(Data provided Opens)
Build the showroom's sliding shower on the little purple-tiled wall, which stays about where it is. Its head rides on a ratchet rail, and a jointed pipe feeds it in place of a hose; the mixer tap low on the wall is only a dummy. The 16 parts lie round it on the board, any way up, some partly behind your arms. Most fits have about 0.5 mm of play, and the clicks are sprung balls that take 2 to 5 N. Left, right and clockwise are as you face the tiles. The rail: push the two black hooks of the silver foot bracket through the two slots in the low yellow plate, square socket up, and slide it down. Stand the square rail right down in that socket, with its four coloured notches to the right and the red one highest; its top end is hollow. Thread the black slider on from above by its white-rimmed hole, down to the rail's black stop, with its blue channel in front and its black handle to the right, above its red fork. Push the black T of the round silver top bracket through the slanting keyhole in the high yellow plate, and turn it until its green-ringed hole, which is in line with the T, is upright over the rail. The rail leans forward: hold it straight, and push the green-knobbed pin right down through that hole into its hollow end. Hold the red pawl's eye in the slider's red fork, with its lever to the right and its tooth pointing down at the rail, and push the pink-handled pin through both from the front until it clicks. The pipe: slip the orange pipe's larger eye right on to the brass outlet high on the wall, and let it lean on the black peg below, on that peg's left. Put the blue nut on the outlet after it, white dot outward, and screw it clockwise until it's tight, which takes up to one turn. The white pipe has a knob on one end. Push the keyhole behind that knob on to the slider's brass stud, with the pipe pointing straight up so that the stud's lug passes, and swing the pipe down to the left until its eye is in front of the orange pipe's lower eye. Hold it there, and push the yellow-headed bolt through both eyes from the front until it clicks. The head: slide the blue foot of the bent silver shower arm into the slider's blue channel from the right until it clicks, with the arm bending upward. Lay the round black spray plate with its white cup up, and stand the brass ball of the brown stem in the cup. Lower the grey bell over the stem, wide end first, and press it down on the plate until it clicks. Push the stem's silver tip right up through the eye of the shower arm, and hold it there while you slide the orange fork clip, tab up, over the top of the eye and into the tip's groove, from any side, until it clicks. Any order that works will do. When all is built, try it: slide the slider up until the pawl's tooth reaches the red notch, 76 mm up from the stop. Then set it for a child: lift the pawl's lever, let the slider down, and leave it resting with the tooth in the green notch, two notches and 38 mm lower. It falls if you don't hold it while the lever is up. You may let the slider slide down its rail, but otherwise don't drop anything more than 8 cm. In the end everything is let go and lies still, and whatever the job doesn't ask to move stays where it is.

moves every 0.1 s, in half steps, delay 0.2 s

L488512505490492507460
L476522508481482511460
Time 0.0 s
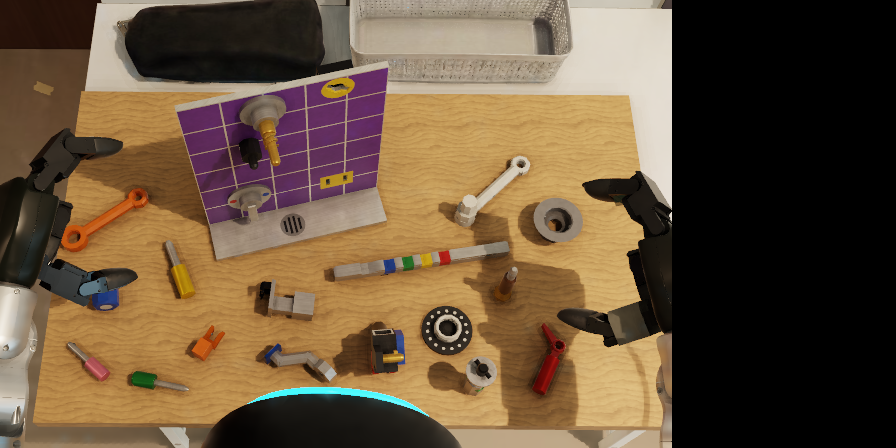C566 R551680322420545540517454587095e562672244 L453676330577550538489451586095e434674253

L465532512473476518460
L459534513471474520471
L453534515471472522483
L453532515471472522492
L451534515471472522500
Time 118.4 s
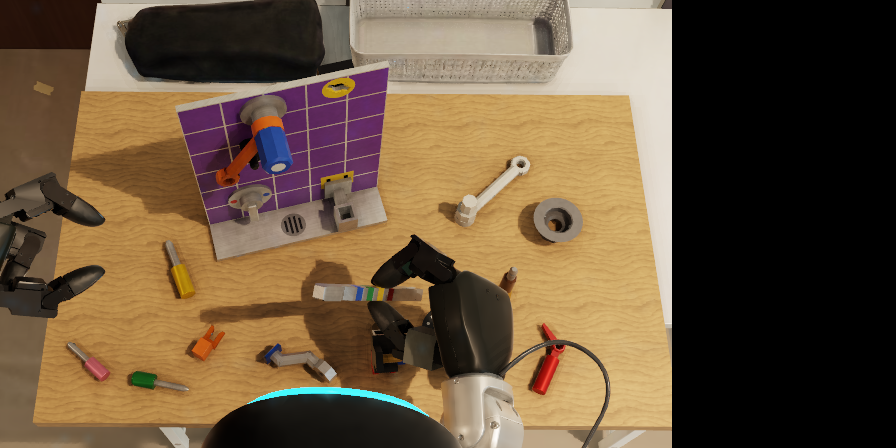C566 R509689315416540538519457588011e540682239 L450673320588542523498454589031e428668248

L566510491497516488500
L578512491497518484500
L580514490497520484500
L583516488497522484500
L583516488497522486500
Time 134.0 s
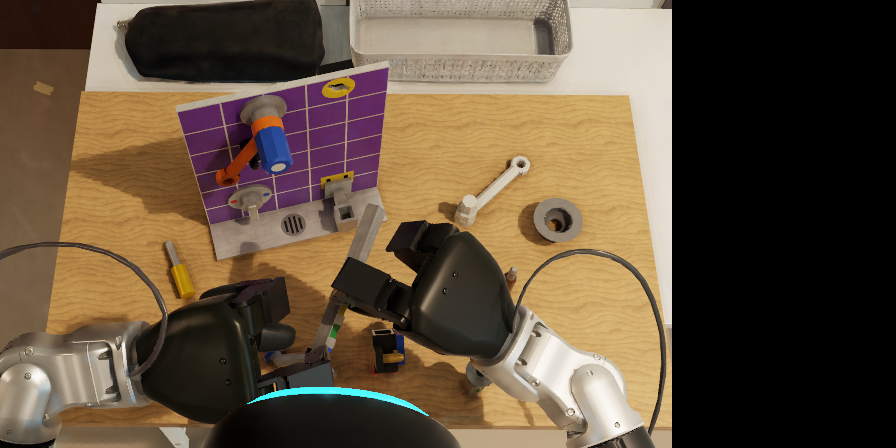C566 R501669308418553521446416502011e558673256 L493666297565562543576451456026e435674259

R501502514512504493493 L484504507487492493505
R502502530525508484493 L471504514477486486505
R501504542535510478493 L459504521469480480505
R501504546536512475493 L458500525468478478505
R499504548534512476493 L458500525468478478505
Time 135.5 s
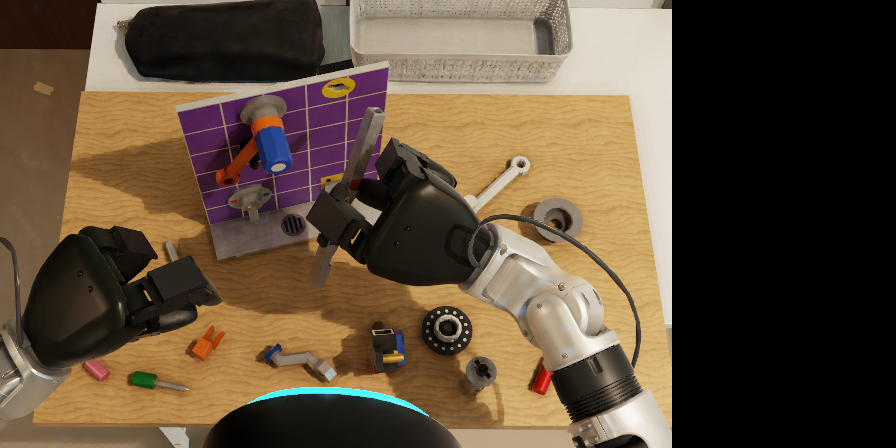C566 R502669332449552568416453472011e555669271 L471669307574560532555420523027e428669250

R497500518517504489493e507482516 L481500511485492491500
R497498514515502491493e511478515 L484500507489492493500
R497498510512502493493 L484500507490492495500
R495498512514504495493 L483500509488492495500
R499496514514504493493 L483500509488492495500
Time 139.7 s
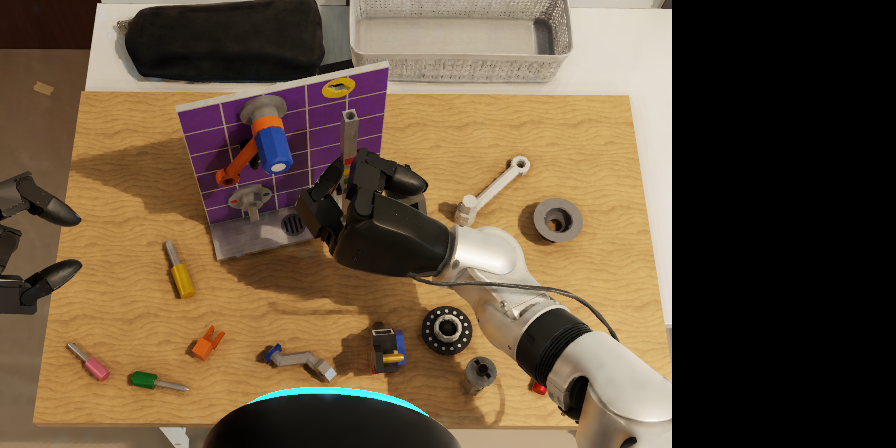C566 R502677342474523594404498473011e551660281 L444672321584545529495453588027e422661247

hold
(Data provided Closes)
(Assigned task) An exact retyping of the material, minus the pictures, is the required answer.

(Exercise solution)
Build the showroom's sliding shower on the little purple-tiled wall, which stays about where it is. Its head rides on a ratchet rail, and a jointed pipe feeds it in place of a hose; the mixer tap low on the wall is only a dummy. The 16 parts lie round it on the board, any way up, some partly behind your arms. Most fits have about 0.5 mm of play, and the clicks are sprung balls that take 2 to 5 N. Left, right and clockwise are as you face the tiles. The rail: push the two black hooks of the silver foot bracket through the two slots in the low yellow plate, square socket up, and slide it down. Stand the square rail right down in that socket, with its four coloured notches to the right and the red one highest; its top end is hollow. Thread the black slider on from above by its white-rimmed hole, down to the rail's black stop, with its blue channel in front and its black handle to the right, above its red fork. Push the black T of the round silver top bracket through the slanting keyhole in the high yellow plate, and turn it until its green-ringed hole, which is in line with the T, is upright over the rail. The rail leans forward: hold it straight, and push the green-knobbed pin right down through that hole into its hollow end. Hold the red pawl's eye in the slider's red fork, with its lever to the right and its tooth pointing down at the rail, and push the pink-handled pin through both from the front until it clicks. The pipe: slip the orange pipe's larger eye right on to the brass outlet high on the wall, and let it lean on the black peg below, on that peg's left. Put the blue nut on the outlet after it, white dot outward, and screw it clockwise until it's tight, which takes up to one turn. The white pipe has a knob on one end. Push the keyhole behind that knob on to the slider's brass stud, with the pipe pointing straight up so that the stud's lug passes, and swing the pipe down to the left until its eye is in front of the orange pipe's lower eye. Hold it there, and push the yellow-headed bolt through both eyes from the front until it clicks. The head: slide the blue foot of the bent silver shower arm into the slider's blue channel from the right until it clicks, with the arm bending upward. Lay the round black spray plate with its white cup up, and stand the brass ball of the brown stem in the cup. Lower the grey bell over the stem, wide end first, and press it down on the plate until it clicks. Push the stem's silver tip right up through the eye of the shower arm, and hold it there while you slide the orange fork clip, tab up, over the top of the eye and into the tip's groove, from any side, until it clicks. Any order that works will do. When all is built, try it: slide the slider up until the pawl's tooth reaches the red notch, 76 mm up from the stop. Then set it for a child: lift the pawl's lever, let the slider down, and leave it resting with the tooth in the green notch, two notches and 38 mm lower. It falls if you don't hold it while the lever is up. You may let the slider slide down its rail, but otherwise don't drop anything more than 8 cm. In the end everything is let go and lies still, and whatever the job doesn't ask to move stays where it is.

moves every 0.1 s, in half steps, delay 0.2 s

L488512505490492507460
L476522508481482511460
Time 0.0 s
C566 R551680322420545540517454587095e562672244 L453676330577550538489451586095e434674253

L465532512473476518460
L459534513471474520471
L453534515471472522483
L453532515471472522492
L451534515471472522500
Time 118.4 s
C566 R509689315416540538519457588011e540682239 L450673320588542523498454589031e428668248

L566510491497516488500
L578512491497518484500
L580514490497520484500
L583516488497522484500
L583516488497522486500
Time 134.0 s
C566 R501669308418553521446416502011e558673256 L493666297565562543576451456026e435674259

R501502514512504493493 L484504507487492493505
R502502530525508484493 L471504514477486486505
R501504542535510478493 L459504521469480480505
R501504546536512475493 L458500525468478478505
R499504548534512476493 L458500525468478478505
Time 135.5 s
C566 R502669332449552568416453472011e555669271 L471669307574560532555420523027e428669250

R497500518517504489493e507482516 L481500511485492491500
R497498514515502491493e511478515 L484500507489492493500
R497498510512502493493 L484500507490492495500
R495498512514504495493 L483500509488492495500
R499496514514504493493 L483500509488492495500
Time 139.7 s
C566 R502677342474523594404498473011e551660281 L444672321584545529495453588027e422661247

hold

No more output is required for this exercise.